Тёмный предмет он заметил издали. Курковка валялась, оставленная на изломе. Из патронников торчали стреляные гильзы. На полировке приклада глубокие царапины. Ремень из нерпичьей кожи надорван в антабке. В нескольких шагах от ружья разбросаны уплотнительные войлочные пыжи. Чуть в стороне заметный бугорок.
Тын лежал окоченевший. На боку тёмная борозда от жакана. В передней лопатке торчала деревянная рукоять ножа. Рядом лежал человек. Опрокинутый навзничь, весь в белом, он будто окаменел.
«Стало быть, Тын реактивной мощью, как обухом, оглушил несчастного после выстрела, — подумал Назар».
Лица человека не было видно. Его прикрывал меховой лоскут, плотно пристегнутый к пыжиковому малахаю. Камусные рукавицы, кухлянка и меховые штаны хамби надёжно предохраняли от холода. Назар отвёл с его лица заиндевевший лоскут и… Как летучая мышь в тёмный вечер с лёту цепко зависает на тонюсенькой веточке, так Пашка Нырок ухватился за Назара, едва тот снова прикоснулся к нему. Но Хватов легко оторвал Пашку от себя.
— Не балуй, — спокойно и грозно предупредил он, стиснув запястье Нырка.
— Нашёл-таки… — Нырок по-петушиному встрепенулся, досадно вспыхнул и демонстративно уселся на снегу, поджав под себя ноги по-азиатски. — Твой кобель повредил меня окончательно, гражданин начальник, — огрызнулся Пашка. — На себе потащишь, али как?
— Тяжело спине — легче сердцу, — бросил Назар, не спуская прямого взгляда с Нырка.
— В тундре опасливо — один на один, — выдавил Пашка из себя язвительно.
Назар на какое-то мгновение растерялся. Нырок уловил эту оторопь. Но одного не учёл он, вылезая гусеничным червём из личинки смиренности, не мог понять той сути, ради которой участковый инспектор шёл на риск. Их разделял барьер неопределённости для одного и надёжности для другого.
— Уйду я от тебя, начальник, — издевательски просипел Пашка, и вытянутое, остроскулое лицо его с тонким прищуром водянистых глаз передёрнулось гримасой ожесточения. — Не стращай, — процедил он нервно встряхнувшись, будто собака выскочившая из воды, — о себе подумай! Ты ж теперь за меня в ответе… Горбешник подставляй, начальник.

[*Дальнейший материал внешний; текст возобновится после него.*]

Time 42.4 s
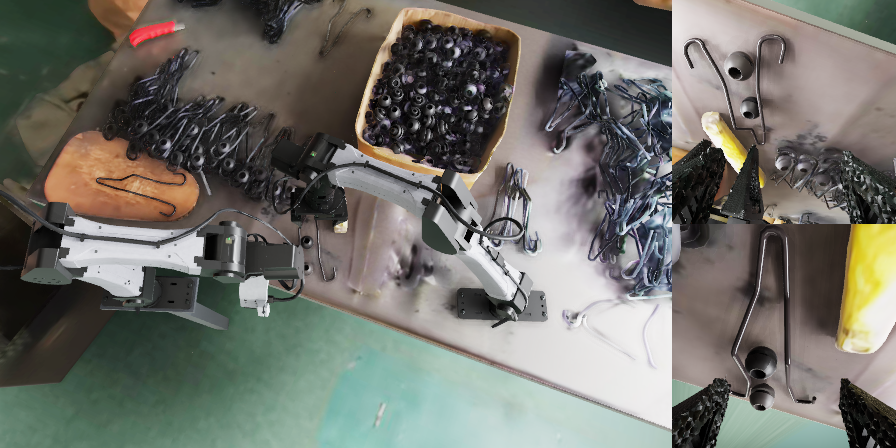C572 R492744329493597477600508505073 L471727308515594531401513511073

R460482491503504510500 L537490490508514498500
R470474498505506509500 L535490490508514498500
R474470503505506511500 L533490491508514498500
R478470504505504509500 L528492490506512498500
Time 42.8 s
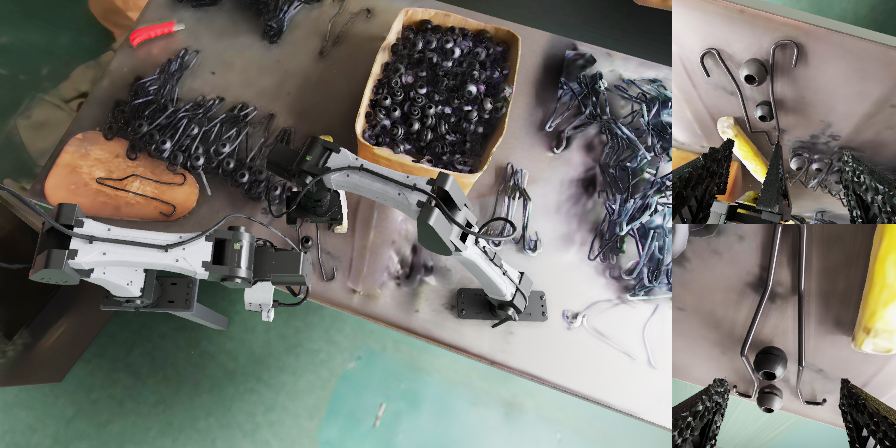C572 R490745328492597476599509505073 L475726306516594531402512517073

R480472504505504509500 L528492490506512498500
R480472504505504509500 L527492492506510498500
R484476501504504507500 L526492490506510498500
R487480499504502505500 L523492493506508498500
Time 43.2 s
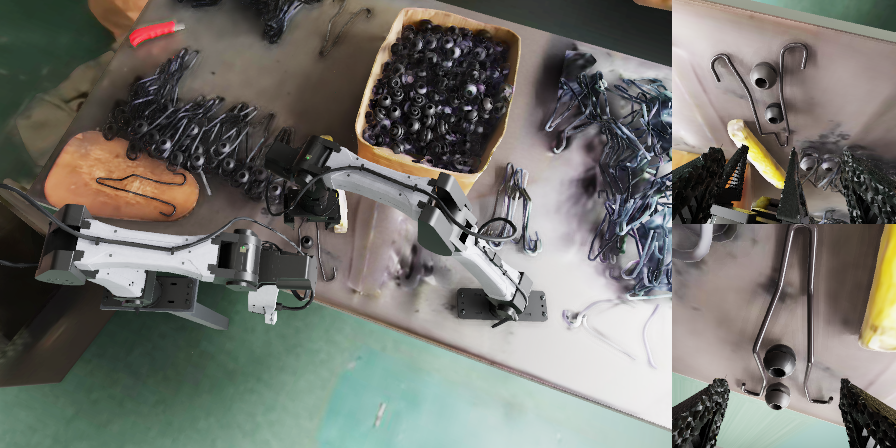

Шли долго, молча, ходко… Округа присмирела, затаилась — так бывает перед шквальной пургой. Нырок переваливался впереди. Под его торбасами мягко поскрипывал снег. Шаги Назара звенели рассыпчатым хрустом, будто на крепких зубах сочная капустная кочерыжка. Ему было неловко нести скрученное в скатку меховое одеяло ави. Хотелось бросить, избавиться от лишней тяжести, но в этой обузе было спасение.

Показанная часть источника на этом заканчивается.